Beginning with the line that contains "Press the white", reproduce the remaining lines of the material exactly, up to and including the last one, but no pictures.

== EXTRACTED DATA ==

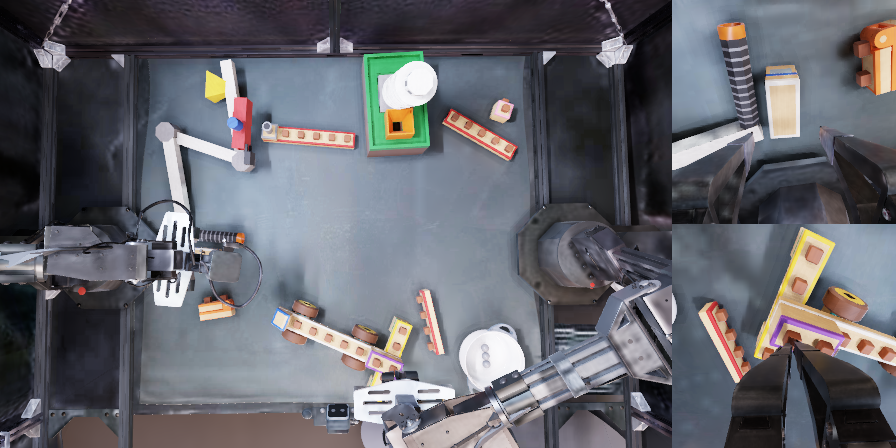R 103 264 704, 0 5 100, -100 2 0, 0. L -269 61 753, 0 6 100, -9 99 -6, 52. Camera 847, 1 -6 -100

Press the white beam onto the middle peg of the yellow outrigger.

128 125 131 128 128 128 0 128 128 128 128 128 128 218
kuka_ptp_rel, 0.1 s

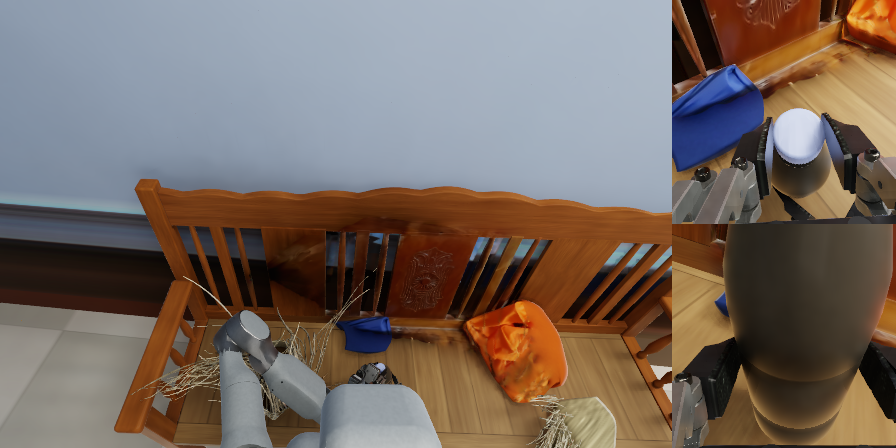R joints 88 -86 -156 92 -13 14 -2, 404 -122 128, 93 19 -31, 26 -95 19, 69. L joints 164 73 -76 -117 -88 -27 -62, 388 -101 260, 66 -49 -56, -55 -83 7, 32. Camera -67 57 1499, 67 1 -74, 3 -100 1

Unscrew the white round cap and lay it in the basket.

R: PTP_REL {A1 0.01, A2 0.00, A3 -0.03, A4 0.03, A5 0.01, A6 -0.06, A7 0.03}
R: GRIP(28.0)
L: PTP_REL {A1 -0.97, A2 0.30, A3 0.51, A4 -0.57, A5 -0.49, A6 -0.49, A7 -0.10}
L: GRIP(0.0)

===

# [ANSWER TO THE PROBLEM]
Press the white beam onto the middle peg of the yellow outrigger.

128 125 131 128 128 128 0 128 128 128 128 128 128 218
kuka_ptp_rel, 0.1 s

R joints 88 -86 -156 92 -13 14 -2, 404 -122 128, 93 19 -31, 26 -95 19, 69. L joints 164 73 -76 -117 -88 -27 -62, 388 -101 260, 66 -49 -56, -55 -83 7, 32. Camera -67 57 1499, 67 1 -74, 3 -100 1

Unscrew the white round cap and lay it in the basket.

R: PTP_REL {A1 0.01, A2 0.00, A3 -0.03, A4 0.03, A5 0.01, A6 -0.06, A7 0.03}
R: GRIP(28.0)
L: PTP_REL {A1 -0.97, A2 0.30, A3 0.51, A4 -0.57, A5 -0.49, A6 -0.49, A7 -0.10}
L: GRIP(0.0)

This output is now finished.